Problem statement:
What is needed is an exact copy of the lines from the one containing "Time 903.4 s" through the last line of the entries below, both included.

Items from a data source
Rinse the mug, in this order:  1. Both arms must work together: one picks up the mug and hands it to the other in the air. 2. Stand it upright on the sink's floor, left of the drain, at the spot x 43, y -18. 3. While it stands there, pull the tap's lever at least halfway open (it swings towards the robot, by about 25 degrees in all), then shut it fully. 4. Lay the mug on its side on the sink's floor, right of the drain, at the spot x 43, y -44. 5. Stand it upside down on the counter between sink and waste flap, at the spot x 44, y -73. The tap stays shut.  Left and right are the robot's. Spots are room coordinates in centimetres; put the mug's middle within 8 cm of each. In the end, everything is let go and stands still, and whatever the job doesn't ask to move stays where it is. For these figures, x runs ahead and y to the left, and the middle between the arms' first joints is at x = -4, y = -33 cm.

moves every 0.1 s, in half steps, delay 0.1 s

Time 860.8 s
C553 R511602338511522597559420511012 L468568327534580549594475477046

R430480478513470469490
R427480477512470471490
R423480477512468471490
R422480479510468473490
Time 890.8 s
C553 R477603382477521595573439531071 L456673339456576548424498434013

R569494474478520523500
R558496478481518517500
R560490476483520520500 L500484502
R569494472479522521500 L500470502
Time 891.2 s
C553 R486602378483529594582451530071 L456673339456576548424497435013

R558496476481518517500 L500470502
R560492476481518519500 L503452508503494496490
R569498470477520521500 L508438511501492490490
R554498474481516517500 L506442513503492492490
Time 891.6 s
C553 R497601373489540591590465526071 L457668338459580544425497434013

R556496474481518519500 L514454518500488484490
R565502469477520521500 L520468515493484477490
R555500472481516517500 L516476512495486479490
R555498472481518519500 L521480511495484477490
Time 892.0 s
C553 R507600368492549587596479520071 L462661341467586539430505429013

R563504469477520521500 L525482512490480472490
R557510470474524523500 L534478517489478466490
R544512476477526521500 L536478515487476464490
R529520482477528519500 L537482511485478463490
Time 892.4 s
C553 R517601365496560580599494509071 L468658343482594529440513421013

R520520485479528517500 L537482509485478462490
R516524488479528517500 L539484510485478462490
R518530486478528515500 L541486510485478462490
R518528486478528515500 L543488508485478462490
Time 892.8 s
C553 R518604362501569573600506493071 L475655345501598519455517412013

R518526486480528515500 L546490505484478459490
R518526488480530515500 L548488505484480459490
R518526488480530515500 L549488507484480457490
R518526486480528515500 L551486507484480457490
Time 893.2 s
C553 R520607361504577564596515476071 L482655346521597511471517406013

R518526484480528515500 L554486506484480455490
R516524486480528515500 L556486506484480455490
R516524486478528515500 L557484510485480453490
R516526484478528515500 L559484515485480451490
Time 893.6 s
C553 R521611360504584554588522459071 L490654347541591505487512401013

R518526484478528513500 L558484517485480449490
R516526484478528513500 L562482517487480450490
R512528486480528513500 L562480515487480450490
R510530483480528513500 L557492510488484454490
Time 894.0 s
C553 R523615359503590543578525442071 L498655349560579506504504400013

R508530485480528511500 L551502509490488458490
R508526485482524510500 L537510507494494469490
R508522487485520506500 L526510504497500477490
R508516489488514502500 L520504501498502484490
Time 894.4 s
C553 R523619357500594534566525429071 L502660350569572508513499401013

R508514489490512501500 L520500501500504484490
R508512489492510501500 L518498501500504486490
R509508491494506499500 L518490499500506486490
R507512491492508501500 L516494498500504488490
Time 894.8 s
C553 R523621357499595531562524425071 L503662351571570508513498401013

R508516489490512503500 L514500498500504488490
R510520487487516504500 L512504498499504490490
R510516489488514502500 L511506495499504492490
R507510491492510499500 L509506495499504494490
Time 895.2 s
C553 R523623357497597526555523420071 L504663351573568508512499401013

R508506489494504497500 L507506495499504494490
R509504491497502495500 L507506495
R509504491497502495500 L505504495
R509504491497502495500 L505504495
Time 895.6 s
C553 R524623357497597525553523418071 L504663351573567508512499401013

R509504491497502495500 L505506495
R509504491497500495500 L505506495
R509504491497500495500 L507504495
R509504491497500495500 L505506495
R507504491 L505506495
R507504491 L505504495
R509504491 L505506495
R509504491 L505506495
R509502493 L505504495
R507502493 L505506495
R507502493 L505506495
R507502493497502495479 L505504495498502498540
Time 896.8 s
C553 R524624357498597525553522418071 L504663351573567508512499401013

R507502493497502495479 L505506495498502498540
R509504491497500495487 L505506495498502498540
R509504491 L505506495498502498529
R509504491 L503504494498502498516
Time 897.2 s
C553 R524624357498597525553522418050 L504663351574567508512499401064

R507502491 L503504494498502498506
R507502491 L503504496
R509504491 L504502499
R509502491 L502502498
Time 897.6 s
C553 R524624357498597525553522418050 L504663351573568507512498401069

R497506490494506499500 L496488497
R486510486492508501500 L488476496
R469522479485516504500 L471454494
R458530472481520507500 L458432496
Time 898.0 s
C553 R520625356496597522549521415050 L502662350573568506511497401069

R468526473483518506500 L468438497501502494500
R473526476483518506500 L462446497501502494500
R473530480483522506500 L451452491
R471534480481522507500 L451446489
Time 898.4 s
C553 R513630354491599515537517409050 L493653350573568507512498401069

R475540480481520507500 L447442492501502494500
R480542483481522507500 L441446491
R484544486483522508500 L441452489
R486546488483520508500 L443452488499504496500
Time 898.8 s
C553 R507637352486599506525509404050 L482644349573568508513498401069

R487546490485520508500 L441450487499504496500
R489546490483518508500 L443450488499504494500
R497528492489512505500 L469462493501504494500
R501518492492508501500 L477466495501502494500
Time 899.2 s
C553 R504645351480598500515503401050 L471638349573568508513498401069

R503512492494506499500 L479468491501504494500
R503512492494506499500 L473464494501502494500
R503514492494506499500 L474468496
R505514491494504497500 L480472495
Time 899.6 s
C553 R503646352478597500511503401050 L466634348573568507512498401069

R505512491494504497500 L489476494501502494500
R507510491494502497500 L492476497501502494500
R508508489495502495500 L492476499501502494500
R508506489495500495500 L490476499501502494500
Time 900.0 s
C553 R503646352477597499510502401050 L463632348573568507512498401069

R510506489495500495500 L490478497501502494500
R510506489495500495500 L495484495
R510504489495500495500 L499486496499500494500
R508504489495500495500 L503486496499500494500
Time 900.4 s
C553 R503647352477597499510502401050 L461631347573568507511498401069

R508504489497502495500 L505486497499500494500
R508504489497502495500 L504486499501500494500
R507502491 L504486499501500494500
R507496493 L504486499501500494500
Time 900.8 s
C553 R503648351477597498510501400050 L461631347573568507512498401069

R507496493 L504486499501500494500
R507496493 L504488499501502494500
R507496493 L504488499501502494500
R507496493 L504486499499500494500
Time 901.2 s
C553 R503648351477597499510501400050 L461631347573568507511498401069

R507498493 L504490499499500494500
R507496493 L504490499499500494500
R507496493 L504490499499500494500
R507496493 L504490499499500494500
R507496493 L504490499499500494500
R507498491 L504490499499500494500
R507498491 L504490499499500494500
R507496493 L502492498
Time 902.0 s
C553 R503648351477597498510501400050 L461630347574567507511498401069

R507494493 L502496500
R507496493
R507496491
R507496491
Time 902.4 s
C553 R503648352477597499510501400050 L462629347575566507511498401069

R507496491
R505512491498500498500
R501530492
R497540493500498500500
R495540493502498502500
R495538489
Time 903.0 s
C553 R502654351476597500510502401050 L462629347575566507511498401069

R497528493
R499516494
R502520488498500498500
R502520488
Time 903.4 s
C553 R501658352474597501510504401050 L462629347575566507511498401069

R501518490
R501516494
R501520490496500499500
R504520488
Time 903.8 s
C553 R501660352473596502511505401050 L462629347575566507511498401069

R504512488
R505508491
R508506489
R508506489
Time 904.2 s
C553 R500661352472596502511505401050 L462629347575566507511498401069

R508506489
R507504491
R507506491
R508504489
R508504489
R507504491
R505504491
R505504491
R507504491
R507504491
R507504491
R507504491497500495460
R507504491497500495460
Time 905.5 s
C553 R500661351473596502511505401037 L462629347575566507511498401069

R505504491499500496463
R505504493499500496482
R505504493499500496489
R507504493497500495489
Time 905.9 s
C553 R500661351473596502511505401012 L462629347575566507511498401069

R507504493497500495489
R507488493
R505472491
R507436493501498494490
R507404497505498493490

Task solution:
Time 903.4 s
C553 R501658352474597501510504401050 L462629347575566507511498401069

R501518490
R501516494
R501520490496500499500
R504520488
Time 903.8 s
C553 R501660352473596502511505401050 L462629347575566507511498401069

R504512488
R505508491
R508506489
R508506489
Time 904.2 s
C553 R500661352472596502511505401050 L462629347575566507511498401069

R508506489
R507504491
R507506491
R508504489
R508504489
R507504491
R505504491
R505504491
R507504491
R507504491
R507504491
R507504491497500495460
R507504491497500495460
Time 905.5 s
C553 R500661351473596502511505401037 L462629347575566507511498401069

R505504491499500496463
R505504493499500496482
R505504493499500496489
R507504493497500495489
Time 905.9 s
C553 R500661351473596502511505401012 L462629347575566507511498401069

R507504493497500495489
R507488493
R505472491
R507436493501498494490
R507404497505498493490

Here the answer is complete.